Tons neutres

Tons neutres

Ce jour d’hiver, nous longions un étang,
Le soleil était blanc, comme maudit de Dieu.
Quelques feuilles gisaient sur la terre stérile,
Tombées d’un frêne et grises.

Vous aviez pour moi le regard qui se perd
Dans la banalité des secrets éventés,
Nous échangions quelques paroles
Qui appauvrissaient d’autant notre amour.

Le sourire, O combien funèbre de vos lèvres,
Ne durait que pour avoir la force de mourir;
Ainsi le traversait un sillon d’amertume
Comme vole un oiseau de mauvais augure.

Des lors, cette dure leçon que l’amour est trompeur,
Que sa fourberie nous dessèche, m’a restitué votre visage,
Et le soleil maudit de Dieu, et l’arbre,
Et un étang ourlé de feuilles grises.

We stood by a pond that winter day,
And the sun was white, as though chidden of God,
And a few leaves lay on the starving sod;
– They had fallen from an ash, and were gray.
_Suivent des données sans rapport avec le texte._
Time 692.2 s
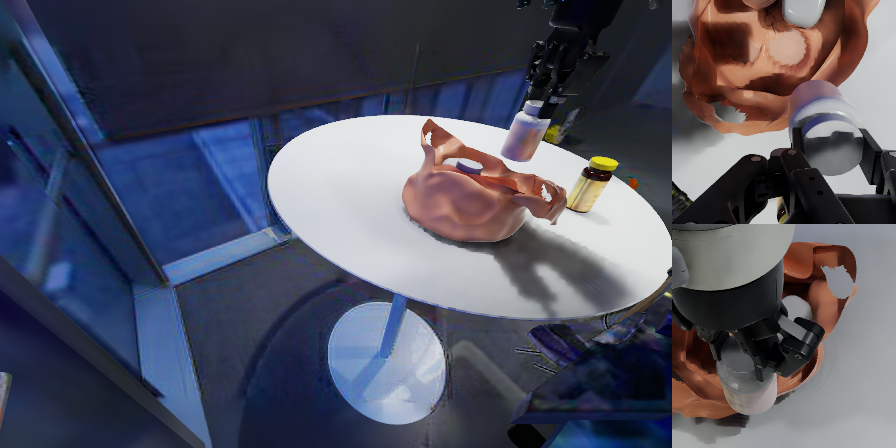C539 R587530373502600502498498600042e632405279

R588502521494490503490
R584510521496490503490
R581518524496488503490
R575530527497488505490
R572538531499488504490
Your eyes on me were as eyes that rove
Over tedious riddles of years ago;
And some words played between us to and fro
On which lost the more by our love.

The smile on your mouth was the deadest thing
Alive enough to have strength to die;
And a grin of bitterness swept thereby
Like an ominous bird a-wing…

Since then, keen lessons that love deceives,
And wrings with wrong, have shaped to me
Your face, and the God-curst sun, and a tree,
And a pong edged with grayish leaves
.

Thomas HARDY, Poèmes du Wessex, traduction de Frédéric Jacques Temple, Gallimard, 2012

10 réflexions sur « Tons neutres »

    1. On réduit très souvent Thomas Hardy à ses romans, oubliant qu’il est aussi un grand poète élégiaque. Je suis en train de découvrir son oeuvre poétique avec un immense plaisir.

    1. Il y a quelque chose de très poétique, je trouve, dans la langue de ses romans. D’où l’idée d’aller voir directement à la source de son travail poétique.

  1. C’est le premier poème de Thomas Hardy que je lis, merci de le citer en traduction et dans l’original. J’aime particulièrement cette strophe au rythme intraduisible (des mots de une ou deux syllabes) :
    “Your eyes on me were as eyes that rove
    Over tedious riddles of years ago;
    And some words played between us to and fro
    On which lost the more by our love.”

    1. Pour cela, l’édition française, qui propose tous les textes en version bilingue, est bien faite. Et, quel que soit l’effort de récréation poétique du traducteur, que je trouve très efficace ici, c’est un bonheur vraiment de pouvoir se plonger dans l’anglais de Thomas Hardy.